By complete contrast, “Punch the Gauge” is the longest an arguably dreariest song on Do You Still Love Me?. It, too, holds a special place in my heart. It’s dark and sparkling, a meandering meditation, and again only has very few lyrics. More words are not needed – Planes paint such a vivid scene through layers of distorted guitars, delay, reverb, noise, a slow, heavy build that becomes a wall of sound, an impenetrable, choking fog, until it’s hard to breathe. And just like “Matthew is Dead”, “Punch the Gauge” ends with banging, screaming, smashing, a release of pent-up rage, cold and harrowing. This song heralds in the album’s heaviest era, the trinity of excellence consisting of “Punch the Gauge”, “Do You Still Love Me? No. 1”, and “Run Rabbit Run”.

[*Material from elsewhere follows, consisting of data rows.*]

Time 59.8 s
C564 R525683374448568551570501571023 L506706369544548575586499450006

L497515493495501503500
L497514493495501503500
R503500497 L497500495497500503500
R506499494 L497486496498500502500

“Do You Still Love Me? No. 1” is a brief interlude of chugs and siren guitars, musically quite sparse, but its lyrics are so poignant that I just have to put them all here now, because every line is a heart-wrenching masterpiece:
‘I was told I was found on the clearance shelf,
Next to the razors and books on self-help.
A joint that was rolled with a jilted grace,
A carton of smokes and a crisis case you just can’t live without.
You just can’t live without.I don’t have the shakes, the shakes have me.
Do you still love me?’
The final song of the mid-album trifecta is “Run Rabbit Run”. Perhaps the most radio-friendly song on Do You Still Love Me?, this is a sweet mid-tempo track that’s warm and catchy while still maintaining Planes’ trademark dark edge. It’s the kind of song I never tire of, its verses simple and almost relaxed, its chorus more driving and expansive. As always, the guitar tones are tastefully chosen, with attention to the detail of the layering, the bass a solid backbone, and the drums supportive while never being simple or boring.
Thirteen songs make up Do You Still Love Me?, each one more painful than the last. I struggled with this album, not because I didn’t like it, but because I just found it so hard to come to terms with. I make a lot of art with themes of death, I work with bones and taxidermy, I constantly listen to extreme metal that is based almost entirely around visions of war, torture, anguish, and demise, and yet none of that even comes close to bringing me to tears, and I’m a stranger to grief in my personal life. The second time I heard this album, I found myself curled up on the ground with tears seeping out of my eyes. The intense feelings behind Do You Still Love Me?, paired with the complete unfairness of knowing that vocalist Gared won’t ever hear it and mixed with feeling so deeply sorry for his friends and family that he left behind – it’s a lot. I’ve been lucky so far that I haven’t lost anyone from my immediate circle, but I know the day is coming, and there’s nothing I can do to stop it.
Every single song on Do You Still Love Me? deserves your full and undivided attention. Difficult as the album is, it feels somehow sacred, intimate. Obviously I didn’t know Gared or Matt, the two members of Planes Mistaken for Stars who are no longer with us. I do hope their friends, families, and bandmates can take some small solace in the fact that, even though they’re gone, they’re still touching peoples’ lives. I consider it a huge privilege that the band has allowed me and others across the globe to share a small, but very personal, part of their lives. Theirs is a story that needed to be told, and it is an honour to hear.